Little Leroy was at home doing his math homework. He said to himself, "Two plus five, that son of a b!tch is seven. Three plus six, that son of a b!tch is nine."
In that moment, his mother comes in and hears what he is saying. "Leroy, what are you doing? Why are you saying that?"
Little Leroy answered, "I'm doing my math homework, Mom."
She said, "And is that what your teacher taught you?"
"Yes," he replied.
The next day, the mother, worried about the education her son is receiving, goes to Little Leroy's school to talk to the teacher.
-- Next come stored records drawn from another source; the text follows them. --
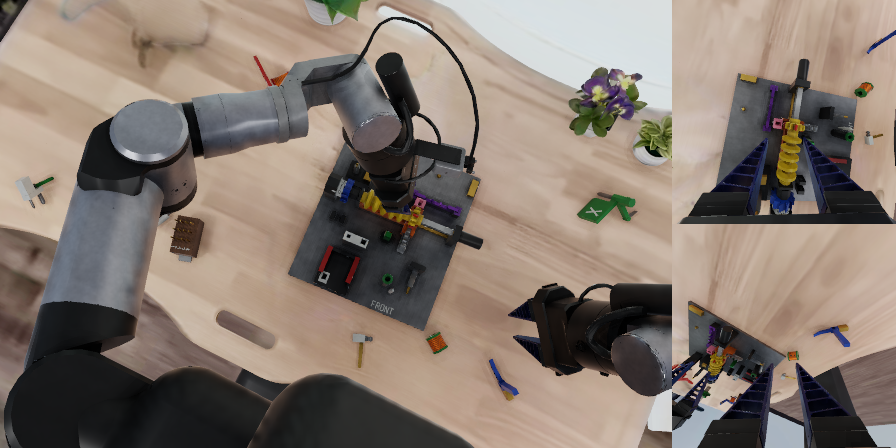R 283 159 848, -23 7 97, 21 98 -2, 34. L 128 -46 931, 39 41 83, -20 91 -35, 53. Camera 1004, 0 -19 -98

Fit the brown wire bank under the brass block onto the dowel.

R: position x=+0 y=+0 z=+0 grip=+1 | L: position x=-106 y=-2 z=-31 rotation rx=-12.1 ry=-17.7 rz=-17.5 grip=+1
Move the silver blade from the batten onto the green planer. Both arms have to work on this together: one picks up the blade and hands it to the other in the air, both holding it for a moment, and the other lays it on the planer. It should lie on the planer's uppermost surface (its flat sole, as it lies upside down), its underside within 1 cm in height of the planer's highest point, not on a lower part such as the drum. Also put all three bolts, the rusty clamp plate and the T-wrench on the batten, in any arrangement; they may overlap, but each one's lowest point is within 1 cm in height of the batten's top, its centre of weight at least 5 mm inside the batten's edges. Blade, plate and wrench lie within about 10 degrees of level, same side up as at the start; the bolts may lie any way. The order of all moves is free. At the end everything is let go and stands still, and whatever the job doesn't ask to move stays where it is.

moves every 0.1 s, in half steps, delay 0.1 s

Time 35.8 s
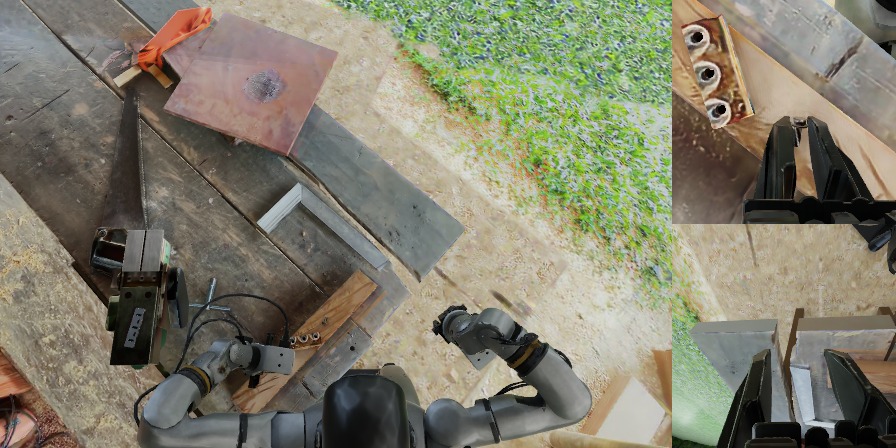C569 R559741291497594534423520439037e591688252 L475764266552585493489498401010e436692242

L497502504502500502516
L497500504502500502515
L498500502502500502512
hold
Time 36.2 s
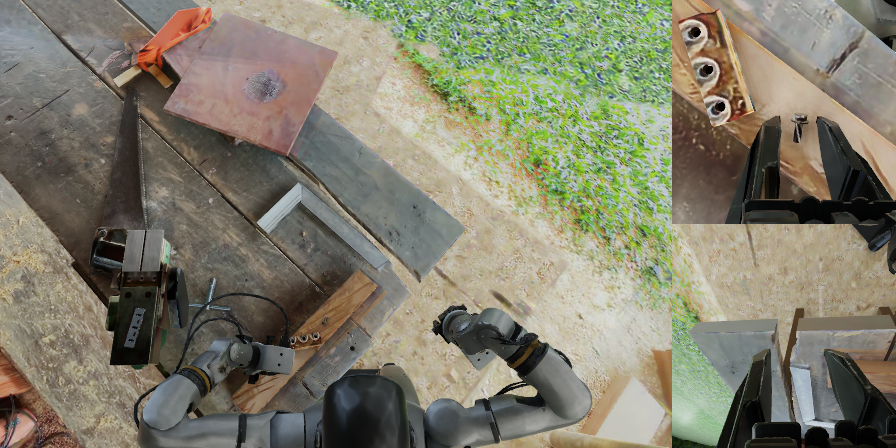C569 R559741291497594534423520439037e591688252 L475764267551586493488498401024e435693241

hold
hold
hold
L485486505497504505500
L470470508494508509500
The mother said to his math teacher, "I would like to know what you are teaching my son in math?"
The teacher replied, "Right now, we are learning addition problems."
Little Leroy's mother asked, "And are you teaching them to say two plus two, that son of a b!tch is four?"
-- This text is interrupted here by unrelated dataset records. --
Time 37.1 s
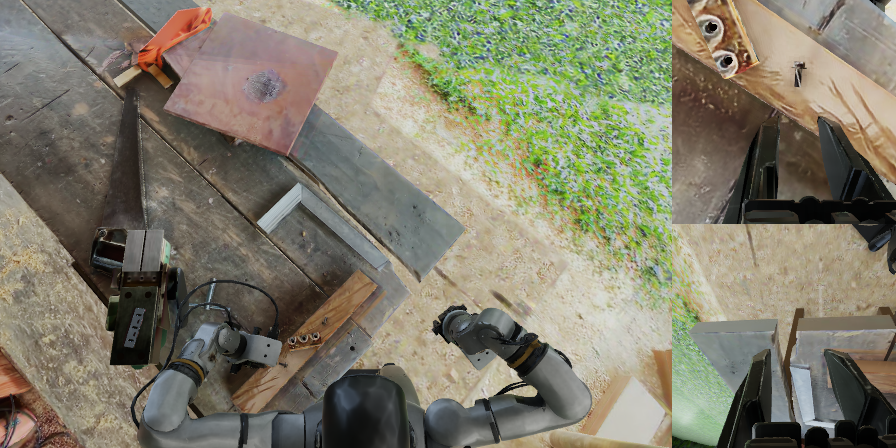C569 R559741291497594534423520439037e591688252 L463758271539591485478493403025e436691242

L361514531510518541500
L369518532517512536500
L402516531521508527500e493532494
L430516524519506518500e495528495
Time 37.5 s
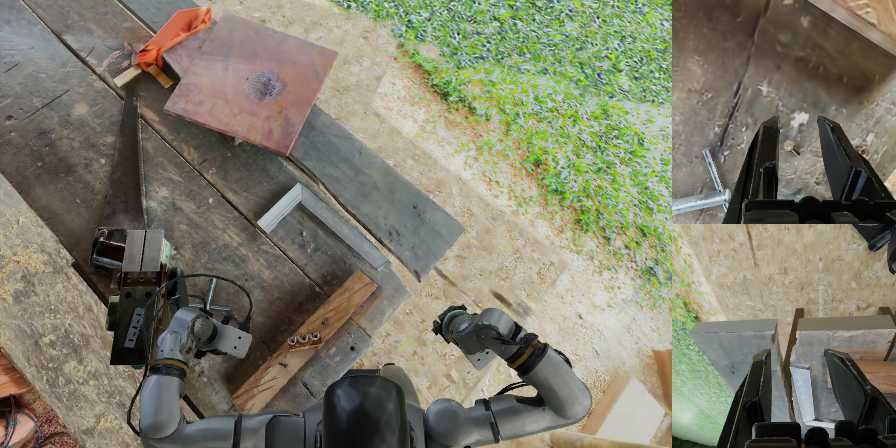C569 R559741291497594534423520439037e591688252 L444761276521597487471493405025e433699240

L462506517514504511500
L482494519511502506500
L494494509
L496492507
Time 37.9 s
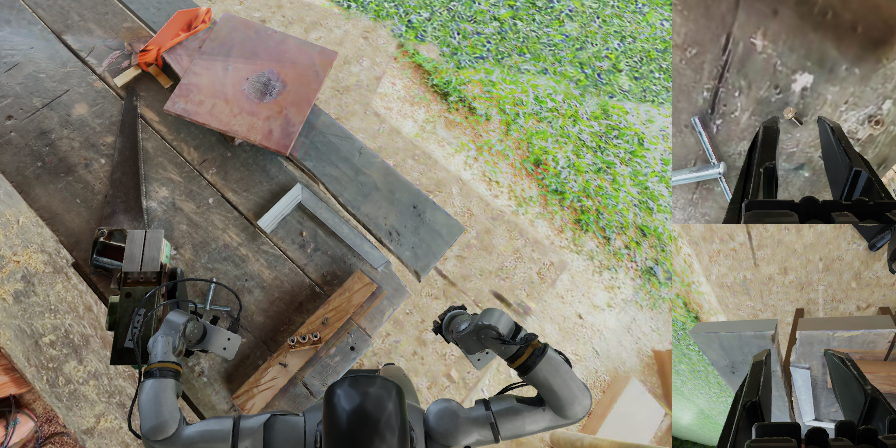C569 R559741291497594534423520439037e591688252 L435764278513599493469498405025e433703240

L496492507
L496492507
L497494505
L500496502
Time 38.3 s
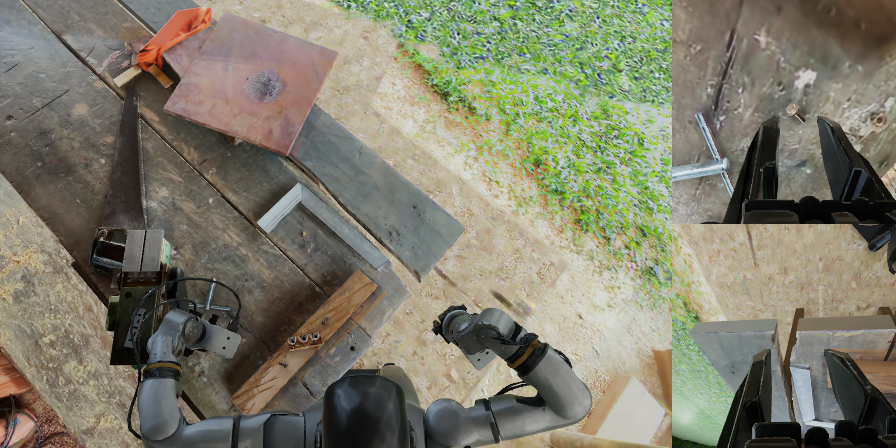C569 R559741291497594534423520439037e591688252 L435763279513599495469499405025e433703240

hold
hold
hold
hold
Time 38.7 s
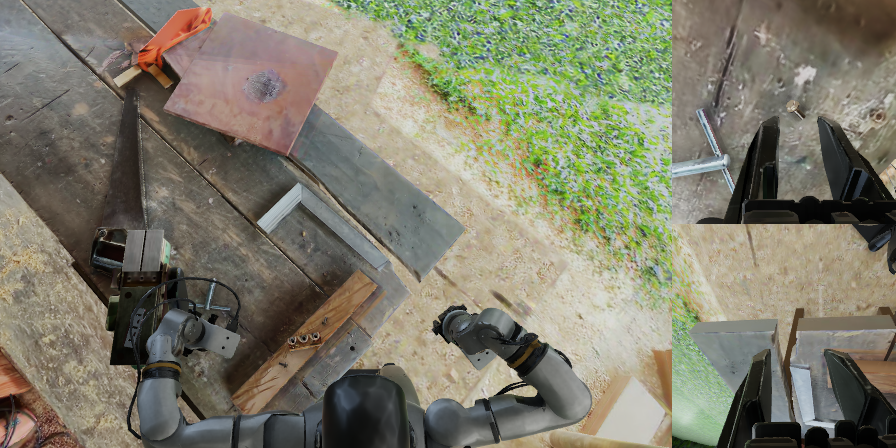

When the teacher stopped laughing she replied, "Not at all! What I taught them was two plus two, THE SUM OF WHICH IS four."

THE TOP 6 SIGNS YOUR CHILD'S TEACHER IS EXPERIENCING BURNOUT
Spelling test words: "Go," "Home," "Already."
She spends an inordinate amount of every parent-teacher conference extolling the virtues of home-schooling.
Lately, all the math homework has involved calculating how long it will take Teacher A on Flight 201 out of Boston to reach Maui.
"Because the scalpel method is much too slow, we're going to speed up the frog dissection with this blender."
You hear your kindergartner singing, "A-B-C-D, E-whatever, whatever...."
Your son comes home with a report card comment that reads, "Johnny is a snot-nosed brat, just like the other 23 losers in his class!"